Local credit unions: Underrated. Often the best deal for cash-heavy businesses, payroll lending, and businesses in specific industries (agriculture, construction, food service) that regional lenders understand. You have to do local research, but I’ve seen credit union accounts save clients $2,000+ per year compared to national banks with the same transaction profile.

Scenario: A landscaping company with 8 employees, $180,000 annual revenue, significant cash and check deposits, needs payroll processing and a line of credit.

Action taken: Opened a business checking account at a regional credit union with $8/month flat fee, 300 transactions/month included, cash deposits up to $20,000/month included, and a connected $25,000 business line of credit within six months of account opening.

Result: Total annual banking cost under $100. Payroll line available seasonally. Compare that to Chase, where the same transaction profile would run roughly $600-900/year in fees plus a separate credit application process.
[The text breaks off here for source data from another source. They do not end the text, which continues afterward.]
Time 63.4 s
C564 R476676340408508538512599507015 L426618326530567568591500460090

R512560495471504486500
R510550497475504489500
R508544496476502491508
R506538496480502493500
What I’d Tell Someone Opening an Account Today

Don’t open the account your friend recommended without doing 20 minutes of math first. Pull your transaction numbers. Run your profile through at least two fee schedules. Check whether cash deposits are supported. Ask whether the bank is an SBA preferred lender if credit matters to you.
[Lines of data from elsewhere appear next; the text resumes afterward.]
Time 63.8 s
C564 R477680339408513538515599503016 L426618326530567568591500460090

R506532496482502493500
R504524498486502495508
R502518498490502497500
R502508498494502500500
And don’t fall for the “earn 5% APY!” headline. Interest rates on checking accounts fluctuate constantly, and rates that look compelling today won’t necessarily look that way in six months. Build the account around your operating needs, not around a rate that’s going to change.
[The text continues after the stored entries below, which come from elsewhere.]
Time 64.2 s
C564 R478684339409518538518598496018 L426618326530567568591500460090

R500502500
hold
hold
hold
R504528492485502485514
If you want a reference for building a clean financial system around your bank account structure, Mike Michalowicz’s Profit First (available on Amazon) is worth reading. It’s opinionated about how to allocate across accounts, and I don’t agree with every ratio, but the structural framework is sound and genuinely useful for small business owners who don’t think in spreadsheets. (Note: that’s an affiliate link, and the site may earn a small commission.)

One last thing: your business checking account is not a tax strategy. It’s a recordkeeping tool. But clean recordkeeping directly reduces your CPA bill and reduces your audit risk. Your CPA can help you think through account structure in the context of your entity type and tax elections. Please actually consult one before you make decisions based on anything you read online, including this.


Sources

  • IRS Small Business and Self-Employed Tax Center: Official IRS guidance on recordkeeping, business accounts, and tax obligations for small businesses
  • U.S. Small Business Administration (SBA): Lender matching tools, SBA loan program details, and preferred lender lists by region
  • FDIC BankFind Suite: Bank insurance verification and institution data for confirming FDIC coverage on business accounts
  • Mercury, Relay, Novo, Chase, Bluevine: Publicly posted fee schedules and account disclosures, verified June 2026
  • Michalowicz, Mike. Profit First (2017): Framework for allocating business revenue across multiple accounts; widely cited in small business financial planning


This article is for general informational purposes only and does not constitute financial, tax, or legal advice. Business finance and tax rules vary by entity type, state, and individual circumstances. Consult a qualified CPA, enrolled agent, or business attorney for advice specific to your situation.